The other book under review, Gérard Prunier’s Darfur: The Ambiguous Genocide, makes the point that the shorthand descriptions from Darfur of Arabs killing black Africans are oversimplified. He’s right—there has been intermarriage between tribes, and it’s hardly accurate to talk about Arabs killing Africans when they’re all Africans. The racial element is confusing, because to Western eyes, although not to local people, almost everyone looks black. And of course the very concept of an Arab is a loose one; with no consistent racial or ethnic meaning, it normally refers to a person whose mother tongue is Arabic.

But while shorthand descriptions are simplistic, they’re also essentially right.

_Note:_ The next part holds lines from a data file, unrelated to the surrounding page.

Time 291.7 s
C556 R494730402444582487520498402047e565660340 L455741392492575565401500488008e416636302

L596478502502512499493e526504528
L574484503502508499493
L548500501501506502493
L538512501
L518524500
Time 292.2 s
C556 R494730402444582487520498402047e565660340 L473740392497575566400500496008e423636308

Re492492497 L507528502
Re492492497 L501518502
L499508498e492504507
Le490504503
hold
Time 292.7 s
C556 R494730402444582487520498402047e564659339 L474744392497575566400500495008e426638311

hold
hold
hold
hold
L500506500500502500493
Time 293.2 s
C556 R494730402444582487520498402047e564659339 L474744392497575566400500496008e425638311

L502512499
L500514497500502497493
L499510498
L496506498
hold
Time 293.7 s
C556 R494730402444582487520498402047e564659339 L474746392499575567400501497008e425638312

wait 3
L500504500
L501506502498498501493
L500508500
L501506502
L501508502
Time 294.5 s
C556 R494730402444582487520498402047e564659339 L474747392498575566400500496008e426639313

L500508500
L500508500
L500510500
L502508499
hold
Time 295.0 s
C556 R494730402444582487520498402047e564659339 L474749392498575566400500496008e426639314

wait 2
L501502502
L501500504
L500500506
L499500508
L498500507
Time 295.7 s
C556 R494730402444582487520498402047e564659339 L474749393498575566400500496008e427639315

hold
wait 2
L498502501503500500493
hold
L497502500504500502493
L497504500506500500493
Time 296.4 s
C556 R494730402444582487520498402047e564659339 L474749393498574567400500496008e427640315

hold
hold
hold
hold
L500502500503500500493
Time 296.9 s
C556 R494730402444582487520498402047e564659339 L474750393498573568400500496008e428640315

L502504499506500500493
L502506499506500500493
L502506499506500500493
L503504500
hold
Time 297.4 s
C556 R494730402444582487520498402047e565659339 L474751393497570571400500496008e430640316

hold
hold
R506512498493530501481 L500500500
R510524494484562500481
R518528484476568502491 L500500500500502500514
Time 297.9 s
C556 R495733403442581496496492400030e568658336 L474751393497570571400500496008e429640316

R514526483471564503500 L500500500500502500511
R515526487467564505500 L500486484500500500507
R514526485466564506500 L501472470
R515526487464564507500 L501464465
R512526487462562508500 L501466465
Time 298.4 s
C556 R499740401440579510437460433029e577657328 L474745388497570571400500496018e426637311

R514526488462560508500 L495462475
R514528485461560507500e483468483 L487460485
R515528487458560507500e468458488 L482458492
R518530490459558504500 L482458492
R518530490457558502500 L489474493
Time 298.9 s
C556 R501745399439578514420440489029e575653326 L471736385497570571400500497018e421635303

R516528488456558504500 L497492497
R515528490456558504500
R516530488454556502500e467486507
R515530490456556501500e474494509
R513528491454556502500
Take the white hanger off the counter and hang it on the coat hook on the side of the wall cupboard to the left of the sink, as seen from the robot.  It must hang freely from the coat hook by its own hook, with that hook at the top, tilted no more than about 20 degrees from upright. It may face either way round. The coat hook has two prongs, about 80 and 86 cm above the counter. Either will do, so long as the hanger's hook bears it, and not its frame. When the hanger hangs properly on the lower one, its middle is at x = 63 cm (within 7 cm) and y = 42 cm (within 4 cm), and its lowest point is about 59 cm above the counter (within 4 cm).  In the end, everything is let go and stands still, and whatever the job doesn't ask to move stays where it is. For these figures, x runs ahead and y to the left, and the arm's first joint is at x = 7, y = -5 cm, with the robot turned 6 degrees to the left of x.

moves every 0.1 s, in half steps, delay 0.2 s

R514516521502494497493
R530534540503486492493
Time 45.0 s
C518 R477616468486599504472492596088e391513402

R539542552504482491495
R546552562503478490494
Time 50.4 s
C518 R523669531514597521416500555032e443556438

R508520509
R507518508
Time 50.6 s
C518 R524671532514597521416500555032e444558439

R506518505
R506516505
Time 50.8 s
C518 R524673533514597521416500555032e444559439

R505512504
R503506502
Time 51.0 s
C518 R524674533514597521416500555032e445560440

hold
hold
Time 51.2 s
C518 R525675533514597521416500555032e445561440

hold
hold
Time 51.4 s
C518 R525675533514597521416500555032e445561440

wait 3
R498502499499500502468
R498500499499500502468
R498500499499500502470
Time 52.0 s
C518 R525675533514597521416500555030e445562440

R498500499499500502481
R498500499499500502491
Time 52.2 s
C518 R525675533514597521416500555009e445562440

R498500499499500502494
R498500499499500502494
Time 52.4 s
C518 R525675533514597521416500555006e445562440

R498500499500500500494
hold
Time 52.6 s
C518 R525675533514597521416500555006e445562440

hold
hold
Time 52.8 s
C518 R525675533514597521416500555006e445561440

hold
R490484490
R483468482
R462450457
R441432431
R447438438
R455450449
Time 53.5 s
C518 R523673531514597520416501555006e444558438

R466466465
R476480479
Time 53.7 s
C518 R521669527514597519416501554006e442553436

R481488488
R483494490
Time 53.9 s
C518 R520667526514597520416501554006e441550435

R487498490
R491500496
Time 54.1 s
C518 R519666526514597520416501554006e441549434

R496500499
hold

In Darfur, the cleavages between the Janjaweed and their victims tend to be threefold. First, the Janjaweed and Sudanese government leaders are Arabs and their victims in Darfur are members of several non-Arab African tribes, particularly the Zaghawa, Fur, and Masalit. Second, the killers are frequently lighter-skinned, and they routinely use racial epithets about the “blacks” they are killing and raping. Third, the Janjaweed are often nomadic herdsmen, and the tribes they attack are usually settled farmers, so the conflict also reflects the age-old tension between herders and farmers.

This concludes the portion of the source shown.